To address this problem, we follow these steps:

• Step 1: A linear function in slope-intercept form is $y = mx + c$. Given slope $|m| = 2$, possible equations are $y = 2x + c$ and $y = -2x + c$.
• Step 2: Consider positivity for $x > 3$ condition.
  - For $y = 2x + c$ : We need $y = 2x + c > 0$. Solving yields $2x > -c$, meaning the function is positive when $x > \frac{-c}{2}$.
  - For $y = -2x + c$: Similarly, $-2x + c > 0$ provides $c > 2x$ or $x < \frac{c}{2}$, implying negativity above $x = \frac{c}{2}$.

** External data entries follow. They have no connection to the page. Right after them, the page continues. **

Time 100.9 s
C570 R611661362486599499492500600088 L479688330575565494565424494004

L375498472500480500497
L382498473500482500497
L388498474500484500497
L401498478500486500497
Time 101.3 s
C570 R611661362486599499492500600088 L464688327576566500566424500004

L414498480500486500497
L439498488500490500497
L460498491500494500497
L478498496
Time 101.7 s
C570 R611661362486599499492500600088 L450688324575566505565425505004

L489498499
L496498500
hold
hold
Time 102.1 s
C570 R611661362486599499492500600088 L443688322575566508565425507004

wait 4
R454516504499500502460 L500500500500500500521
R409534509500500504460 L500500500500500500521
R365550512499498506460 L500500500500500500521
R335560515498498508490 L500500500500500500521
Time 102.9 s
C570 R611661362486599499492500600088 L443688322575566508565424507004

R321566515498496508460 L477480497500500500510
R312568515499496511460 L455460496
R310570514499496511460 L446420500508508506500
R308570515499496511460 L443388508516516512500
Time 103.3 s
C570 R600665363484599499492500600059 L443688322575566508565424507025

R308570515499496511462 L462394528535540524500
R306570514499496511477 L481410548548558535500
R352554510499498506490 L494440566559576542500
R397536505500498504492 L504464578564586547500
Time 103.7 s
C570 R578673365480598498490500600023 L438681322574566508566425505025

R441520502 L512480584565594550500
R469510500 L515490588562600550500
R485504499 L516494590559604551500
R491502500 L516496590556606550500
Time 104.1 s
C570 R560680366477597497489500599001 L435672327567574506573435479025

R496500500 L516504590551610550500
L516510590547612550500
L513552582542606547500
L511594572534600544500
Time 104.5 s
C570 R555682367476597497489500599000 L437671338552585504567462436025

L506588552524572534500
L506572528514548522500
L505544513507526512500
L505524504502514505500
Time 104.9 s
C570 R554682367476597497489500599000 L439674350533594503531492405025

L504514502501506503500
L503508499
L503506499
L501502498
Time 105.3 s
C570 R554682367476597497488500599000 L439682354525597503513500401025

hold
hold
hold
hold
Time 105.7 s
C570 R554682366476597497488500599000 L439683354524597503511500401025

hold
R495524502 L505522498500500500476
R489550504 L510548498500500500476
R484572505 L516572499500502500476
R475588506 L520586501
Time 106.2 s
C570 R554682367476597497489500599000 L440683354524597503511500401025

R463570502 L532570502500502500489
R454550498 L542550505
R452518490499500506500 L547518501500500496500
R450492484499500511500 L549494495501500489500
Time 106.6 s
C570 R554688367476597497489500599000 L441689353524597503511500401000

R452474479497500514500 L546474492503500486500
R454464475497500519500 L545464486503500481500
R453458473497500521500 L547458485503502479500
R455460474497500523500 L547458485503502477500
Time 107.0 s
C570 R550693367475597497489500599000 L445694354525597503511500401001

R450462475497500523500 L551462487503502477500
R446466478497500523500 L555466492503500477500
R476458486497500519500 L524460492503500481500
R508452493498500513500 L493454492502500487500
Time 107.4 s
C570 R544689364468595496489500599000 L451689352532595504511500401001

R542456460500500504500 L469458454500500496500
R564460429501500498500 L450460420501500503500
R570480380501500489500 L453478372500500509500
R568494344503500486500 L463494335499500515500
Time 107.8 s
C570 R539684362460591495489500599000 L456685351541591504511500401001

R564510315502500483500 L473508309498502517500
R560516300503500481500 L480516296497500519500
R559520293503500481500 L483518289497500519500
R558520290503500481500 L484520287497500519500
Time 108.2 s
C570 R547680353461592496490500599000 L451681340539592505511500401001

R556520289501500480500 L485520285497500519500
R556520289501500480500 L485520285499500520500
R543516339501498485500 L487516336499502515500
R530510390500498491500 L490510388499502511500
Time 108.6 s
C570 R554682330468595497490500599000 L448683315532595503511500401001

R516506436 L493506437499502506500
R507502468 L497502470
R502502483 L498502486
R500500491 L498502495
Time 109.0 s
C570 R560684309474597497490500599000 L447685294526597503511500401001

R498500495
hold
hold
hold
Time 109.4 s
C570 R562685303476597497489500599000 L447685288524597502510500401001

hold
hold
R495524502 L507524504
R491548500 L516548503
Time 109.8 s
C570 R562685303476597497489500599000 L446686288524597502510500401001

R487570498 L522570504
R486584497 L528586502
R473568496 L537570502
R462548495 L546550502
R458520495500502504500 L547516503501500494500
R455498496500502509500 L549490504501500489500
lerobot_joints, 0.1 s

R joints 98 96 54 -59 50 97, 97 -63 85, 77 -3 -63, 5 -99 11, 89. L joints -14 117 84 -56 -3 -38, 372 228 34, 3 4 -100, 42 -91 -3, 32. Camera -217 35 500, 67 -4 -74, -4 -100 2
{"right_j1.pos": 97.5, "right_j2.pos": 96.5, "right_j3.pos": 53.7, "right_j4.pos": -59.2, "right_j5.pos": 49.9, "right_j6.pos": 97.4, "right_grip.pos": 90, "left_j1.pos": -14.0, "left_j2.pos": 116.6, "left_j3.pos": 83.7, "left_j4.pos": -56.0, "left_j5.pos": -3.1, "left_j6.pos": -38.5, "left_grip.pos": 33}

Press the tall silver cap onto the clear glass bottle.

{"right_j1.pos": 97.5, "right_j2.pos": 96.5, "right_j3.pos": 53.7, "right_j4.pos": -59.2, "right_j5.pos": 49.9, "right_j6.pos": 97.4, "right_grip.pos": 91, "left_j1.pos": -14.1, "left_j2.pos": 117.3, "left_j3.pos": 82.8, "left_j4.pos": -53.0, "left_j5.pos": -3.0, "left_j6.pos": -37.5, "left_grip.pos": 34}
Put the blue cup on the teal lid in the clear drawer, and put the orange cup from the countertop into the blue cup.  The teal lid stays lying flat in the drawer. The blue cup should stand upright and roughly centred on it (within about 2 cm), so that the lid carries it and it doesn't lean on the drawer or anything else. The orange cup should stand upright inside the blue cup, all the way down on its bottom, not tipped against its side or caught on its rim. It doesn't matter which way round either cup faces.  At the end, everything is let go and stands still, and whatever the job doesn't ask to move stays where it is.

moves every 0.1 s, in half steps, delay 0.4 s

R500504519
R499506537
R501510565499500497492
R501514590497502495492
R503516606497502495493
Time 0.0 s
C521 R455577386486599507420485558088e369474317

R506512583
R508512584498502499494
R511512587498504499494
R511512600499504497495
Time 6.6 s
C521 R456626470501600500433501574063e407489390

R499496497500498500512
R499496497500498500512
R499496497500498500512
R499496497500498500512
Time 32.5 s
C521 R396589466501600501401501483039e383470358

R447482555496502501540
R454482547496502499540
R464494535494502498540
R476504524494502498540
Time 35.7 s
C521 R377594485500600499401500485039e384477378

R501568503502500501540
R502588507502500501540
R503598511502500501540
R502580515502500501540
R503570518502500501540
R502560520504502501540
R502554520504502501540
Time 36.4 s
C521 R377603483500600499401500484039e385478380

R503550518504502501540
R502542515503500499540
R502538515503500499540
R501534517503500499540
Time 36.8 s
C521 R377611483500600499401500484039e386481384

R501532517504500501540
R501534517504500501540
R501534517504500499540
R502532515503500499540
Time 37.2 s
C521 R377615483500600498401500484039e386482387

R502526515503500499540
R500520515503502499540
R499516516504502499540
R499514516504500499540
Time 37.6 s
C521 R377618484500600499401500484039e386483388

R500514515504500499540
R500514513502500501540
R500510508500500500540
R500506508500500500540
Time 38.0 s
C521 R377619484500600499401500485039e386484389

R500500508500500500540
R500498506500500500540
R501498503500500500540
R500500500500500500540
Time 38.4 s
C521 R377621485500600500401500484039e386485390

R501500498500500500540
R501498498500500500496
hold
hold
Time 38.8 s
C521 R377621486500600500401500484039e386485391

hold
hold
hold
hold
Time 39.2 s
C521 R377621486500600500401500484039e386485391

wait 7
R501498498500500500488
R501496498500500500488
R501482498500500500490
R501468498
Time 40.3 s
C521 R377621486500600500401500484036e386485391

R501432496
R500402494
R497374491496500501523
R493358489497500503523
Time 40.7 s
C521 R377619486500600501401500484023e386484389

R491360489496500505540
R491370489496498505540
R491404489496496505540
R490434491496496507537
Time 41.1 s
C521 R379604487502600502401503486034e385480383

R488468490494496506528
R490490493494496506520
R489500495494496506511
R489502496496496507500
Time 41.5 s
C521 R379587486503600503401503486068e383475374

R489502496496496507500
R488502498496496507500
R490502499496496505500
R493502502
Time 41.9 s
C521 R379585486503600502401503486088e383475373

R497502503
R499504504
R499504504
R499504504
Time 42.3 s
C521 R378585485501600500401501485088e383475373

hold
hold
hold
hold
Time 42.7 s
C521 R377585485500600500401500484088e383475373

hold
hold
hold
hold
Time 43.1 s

• Step 3: Examine behavior at $x = 3$:
  - For $y = 2x + c$, it should be $2(3) + c > 0$; simplifying: $6 + c > 0 \rightarrow c > -6$.
  - For $y = -2x + c$, since positive domain minimum is $x > 3$, it’s negative $x > \frac{c}{2}$.
• Step 4: Confirms the correct function must work for any $c > -6$, resultant choice: $y = 2x - 6$. It remains positive as x increases past 3.

Thus, the correct equation satisfies all parameters: $y = 2x - 6$.